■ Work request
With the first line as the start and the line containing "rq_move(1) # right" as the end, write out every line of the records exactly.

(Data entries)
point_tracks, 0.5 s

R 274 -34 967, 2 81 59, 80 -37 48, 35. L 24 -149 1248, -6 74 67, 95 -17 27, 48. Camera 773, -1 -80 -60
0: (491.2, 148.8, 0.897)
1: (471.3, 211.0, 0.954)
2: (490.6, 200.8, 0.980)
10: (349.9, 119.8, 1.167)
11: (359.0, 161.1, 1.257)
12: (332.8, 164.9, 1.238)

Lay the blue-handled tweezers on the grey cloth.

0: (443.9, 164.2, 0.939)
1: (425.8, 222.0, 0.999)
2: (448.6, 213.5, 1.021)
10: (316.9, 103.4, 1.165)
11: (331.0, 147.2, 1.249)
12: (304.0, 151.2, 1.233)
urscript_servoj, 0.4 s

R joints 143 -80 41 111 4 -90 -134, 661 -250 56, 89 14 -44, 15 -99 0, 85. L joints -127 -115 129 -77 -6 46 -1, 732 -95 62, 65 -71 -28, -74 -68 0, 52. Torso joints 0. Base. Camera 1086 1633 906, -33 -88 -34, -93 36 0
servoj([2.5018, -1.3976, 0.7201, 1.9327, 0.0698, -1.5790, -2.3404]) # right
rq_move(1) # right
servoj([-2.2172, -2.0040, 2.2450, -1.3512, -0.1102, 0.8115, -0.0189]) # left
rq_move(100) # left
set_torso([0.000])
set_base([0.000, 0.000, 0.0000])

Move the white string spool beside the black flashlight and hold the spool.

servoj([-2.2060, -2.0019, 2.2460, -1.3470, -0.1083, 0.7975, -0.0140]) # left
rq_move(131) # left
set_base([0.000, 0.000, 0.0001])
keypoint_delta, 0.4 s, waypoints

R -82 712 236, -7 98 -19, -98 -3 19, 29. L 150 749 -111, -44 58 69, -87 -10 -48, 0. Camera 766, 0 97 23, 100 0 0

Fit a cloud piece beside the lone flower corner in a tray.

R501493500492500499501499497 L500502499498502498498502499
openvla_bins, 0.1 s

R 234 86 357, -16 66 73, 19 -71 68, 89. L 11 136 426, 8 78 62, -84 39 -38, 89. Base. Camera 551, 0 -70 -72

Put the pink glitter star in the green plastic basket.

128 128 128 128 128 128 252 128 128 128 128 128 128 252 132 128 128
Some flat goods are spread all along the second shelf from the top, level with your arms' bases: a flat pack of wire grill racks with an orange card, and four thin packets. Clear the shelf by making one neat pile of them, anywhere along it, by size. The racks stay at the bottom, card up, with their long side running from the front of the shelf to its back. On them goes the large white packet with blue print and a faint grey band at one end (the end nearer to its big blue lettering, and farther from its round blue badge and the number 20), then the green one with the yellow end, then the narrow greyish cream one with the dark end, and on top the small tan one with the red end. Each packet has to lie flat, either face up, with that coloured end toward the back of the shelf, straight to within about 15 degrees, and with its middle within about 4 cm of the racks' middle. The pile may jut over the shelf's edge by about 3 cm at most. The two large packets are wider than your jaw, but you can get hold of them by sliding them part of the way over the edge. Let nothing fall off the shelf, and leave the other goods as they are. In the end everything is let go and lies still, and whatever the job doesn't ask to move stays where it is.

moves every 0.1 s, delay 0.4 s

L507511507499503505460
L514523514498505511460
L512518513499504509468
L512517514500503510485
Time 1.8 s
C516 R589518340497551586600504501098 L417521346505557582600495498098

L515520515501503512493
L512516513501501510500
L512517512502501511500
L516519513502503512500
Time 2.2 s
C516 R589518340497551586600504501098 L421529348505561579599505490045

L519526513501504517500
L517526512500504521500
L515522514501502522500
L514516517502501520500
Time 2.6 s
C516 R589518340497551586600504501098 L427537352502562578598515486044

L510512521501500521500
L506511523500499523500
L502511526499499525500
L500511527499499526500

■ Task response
point_tracks, 0.5 s

R 274 -34 967, 2 81 59, 80 -37 48, 35. L 24 -149 1248, -6 74 67, 95 -17 27, 48. Camera 773, -1 -80 -60
0: (491.2, 148.8, 0.897)
1: (471.3, 211.0, 0.954)
2: (490.6, 200.8, 0.980)
10: (349.9, 119.8, 1.167)
11: (359.0, 161.1, 1.257)
12: (332.8, 164.9, 1.238)

Lay the blue-handled tweezers on the grey cloth.

0: (443.9, 164.2, 0.939)
1: (425.8, 222.0, 0.999)
2: (448.6, 213.5, 1.021)
10: (316.9, 103.4, 1.165)
11: (331.0, 147.2, 1.249)
12: (304.0, 151.2, 1.233)
urscript_servoj, 0.4 s

R joints 143 -80 41 111 4 -90 -134, 661 -250 56, 89 14 -44, 15 -99 0, 85. L joints -127 -115 129 -77 -6 46 -1, 732 -95 62, 65 -71 -28, -74 -68 0, 52. Torso joints 0. Base. Camera 1086 1633 906, -33 -88 -34, -93 36 0
servoj([2.5018, -1.3976, 0.7201, 1.9327, 0.0698, -1.5790, -2.3404]) # right
rq_move(1) # right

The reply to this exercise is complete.